Bom, isso serve apenas para tentar entender qual é o modelo aplicado aos serviços públicos, onde encaixam-se aí a energia elétrica, água e gás encanado e, por quê não considerar, a distribuição da internet.

Levemos o restaurante a quilo para este universo. Se as operadoras de internet (e a Antatel) defendem cobrança adicional para um maior consumo, isto significa que eu pagarei menos quando tiver menor consumo?

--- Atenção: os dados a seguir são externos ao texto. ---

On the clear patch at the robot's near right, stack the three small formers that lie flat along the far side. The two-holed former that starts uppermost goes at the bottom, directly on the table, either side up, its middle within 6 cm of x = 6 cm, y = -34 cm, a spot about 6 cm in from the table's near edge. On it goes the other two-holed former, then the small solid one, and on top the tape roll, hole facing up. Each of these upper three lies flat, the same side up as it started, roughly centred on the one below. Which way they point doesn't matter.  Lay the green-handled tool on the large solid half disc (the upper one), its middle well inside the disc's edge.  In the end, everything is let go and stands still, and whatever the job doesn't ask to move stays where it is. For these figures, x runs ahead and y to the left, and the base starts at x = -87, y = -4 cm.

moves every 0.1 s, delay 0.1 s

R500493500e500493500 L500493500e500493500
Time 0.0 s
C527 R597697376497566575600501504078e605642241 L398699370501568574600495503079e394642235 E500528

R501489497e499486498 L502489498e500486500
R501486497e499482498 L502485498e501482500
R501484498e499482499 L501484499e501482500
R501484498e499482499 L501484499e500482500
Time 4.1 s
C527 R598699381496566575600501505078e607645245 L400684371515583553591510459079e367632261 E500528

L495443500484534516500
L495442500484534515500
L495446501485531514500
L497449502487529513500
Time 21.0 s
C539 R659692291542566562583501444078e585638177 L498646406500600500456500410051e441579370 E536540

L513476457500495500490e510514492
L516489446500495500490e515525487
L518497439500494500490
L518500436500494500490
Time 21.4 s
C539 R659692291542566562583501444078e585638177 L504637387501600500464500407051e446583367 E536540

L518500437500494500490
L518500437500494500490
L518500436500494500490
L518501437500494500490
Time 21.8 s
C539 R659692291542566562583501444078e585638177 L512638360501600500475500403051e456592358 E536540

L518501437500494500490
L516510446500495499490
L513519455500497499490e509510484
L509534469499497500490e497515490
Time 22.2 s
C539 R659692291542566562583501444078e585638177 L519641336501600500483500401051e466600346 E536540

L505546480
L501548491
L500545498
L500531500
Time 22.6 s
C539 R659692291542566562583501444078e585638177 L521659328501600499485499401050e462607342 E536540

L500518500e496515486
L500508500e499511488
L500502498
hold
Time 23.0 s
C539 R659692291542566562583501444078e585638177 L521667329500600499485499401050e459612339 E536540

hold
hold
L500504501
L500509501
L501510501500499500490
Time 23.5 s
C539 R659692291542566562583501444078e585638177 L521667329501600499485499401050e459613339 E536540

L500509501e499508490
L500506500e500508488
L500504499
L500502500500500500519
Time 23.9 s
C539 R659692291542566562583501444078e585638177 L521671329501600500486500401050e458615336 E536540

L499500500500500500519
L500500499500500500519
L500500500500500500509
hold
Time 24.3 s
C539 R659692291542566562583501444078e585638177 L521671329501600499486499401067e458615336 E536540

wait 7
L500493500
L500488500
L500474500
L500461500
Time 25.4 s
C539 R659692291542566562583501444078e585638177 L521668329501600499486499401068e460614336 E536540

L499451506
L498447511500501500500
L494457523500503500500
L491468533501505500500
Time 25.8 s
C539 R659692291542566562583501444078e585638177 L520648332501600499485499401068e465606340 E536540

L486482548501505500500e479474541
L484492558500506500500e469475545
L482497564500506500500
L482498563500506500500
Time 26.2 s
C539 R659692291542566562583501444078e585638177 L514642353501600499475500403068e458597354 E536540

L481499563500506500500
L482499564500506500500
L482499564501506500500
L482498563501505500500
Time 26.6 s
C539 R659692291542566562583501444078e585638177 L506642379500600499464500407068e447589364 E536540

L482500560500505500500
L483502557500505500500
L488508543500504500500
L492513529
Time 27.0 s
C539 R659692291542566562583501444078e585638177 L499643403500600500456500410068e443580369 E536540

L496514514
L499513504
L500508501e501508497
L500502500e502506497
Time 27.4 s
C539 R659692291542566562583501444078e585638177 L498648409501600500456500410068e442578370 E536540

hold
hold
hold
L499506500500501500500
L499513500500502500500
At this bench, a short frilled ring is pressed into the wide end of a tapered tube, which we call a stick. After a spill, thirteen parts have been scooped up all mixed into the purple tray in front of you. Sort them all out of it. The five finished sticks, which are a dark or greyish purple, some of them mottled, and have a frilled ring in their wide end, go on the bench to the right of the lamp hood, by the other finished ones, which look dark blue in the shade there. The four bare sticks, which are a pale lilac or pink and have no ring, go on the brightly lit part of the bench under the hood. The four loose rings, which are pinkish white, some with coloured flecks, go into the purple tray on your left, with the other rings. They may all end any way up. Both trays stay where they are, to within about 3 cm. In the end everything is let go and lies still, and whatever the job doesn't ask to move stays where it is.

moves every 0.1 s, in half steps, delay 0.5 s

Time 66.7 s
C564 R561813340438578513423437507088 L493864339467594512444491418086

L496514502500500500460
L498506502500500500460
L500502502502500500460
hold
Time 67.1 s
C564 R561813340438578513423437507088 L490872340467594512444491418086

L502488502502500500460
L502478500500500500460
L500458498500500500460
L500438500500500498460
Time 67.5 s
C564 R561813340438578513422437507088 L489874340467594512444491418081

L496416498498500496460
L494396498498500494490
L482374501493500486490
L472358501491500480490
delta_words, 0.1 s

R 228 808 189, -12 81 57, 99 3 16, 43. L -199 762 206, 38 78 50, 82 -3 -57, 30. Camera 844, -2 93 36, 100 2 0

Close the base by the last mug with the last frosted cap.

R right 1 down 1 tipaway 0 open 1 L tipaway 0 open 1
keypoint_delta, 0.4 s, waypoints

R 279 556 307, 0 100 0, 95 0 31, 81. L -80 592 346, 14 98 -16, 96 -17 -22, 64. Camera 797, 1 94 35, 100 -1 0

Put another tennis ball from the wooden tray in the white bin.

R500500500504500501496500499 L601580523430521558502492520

Estou sendo cobrado de forma variável em função do meu consumo ou estão apenas querendo vender uma experiência ilimitada contraditoriamente atrelada a limites?

A propósito, terei 100% da velocidade contratada ao invés dos “rigorosos” 40% permitidos pela Anatel?

Dois modelos comerciais protagonizam a migração das transações: cada vez mais a ‘posse’ (aquisição de um bem, com depreciação ao longo do tempo e custo de manutenção) perde espaço para o ‘uso’ (utilização sob demanda de um bem – ou serviço). Venda seu carro e use carsharing ou pay-per-use; deixe de pagar diárias de hotel e fracione a estadia (HotelQuando.com).

Neste segundo modelo, por sua vez, o uso é feito através de pagamento recorrente para acesso ilimitado – incluindo modelos freemium – como Netflix, Spotify, XBox Live ou pagamento em função do consumo – incluindo microtransações – como energia elétrica, combustível, água, gás.

Os serviços digitais parecem ter encontrado a fórmula (inclusive financeira) para preferir a primeira opção, atribuindo valor exatamente pela ampla possibilidade de uso (“pago o Spotify porque posso ouvir quantas músicas quiser, quando quiser, sem ter que me preocupar em organizá-las”, do contrário teria que comprar individualmente no iTunes ou baixar via torrent).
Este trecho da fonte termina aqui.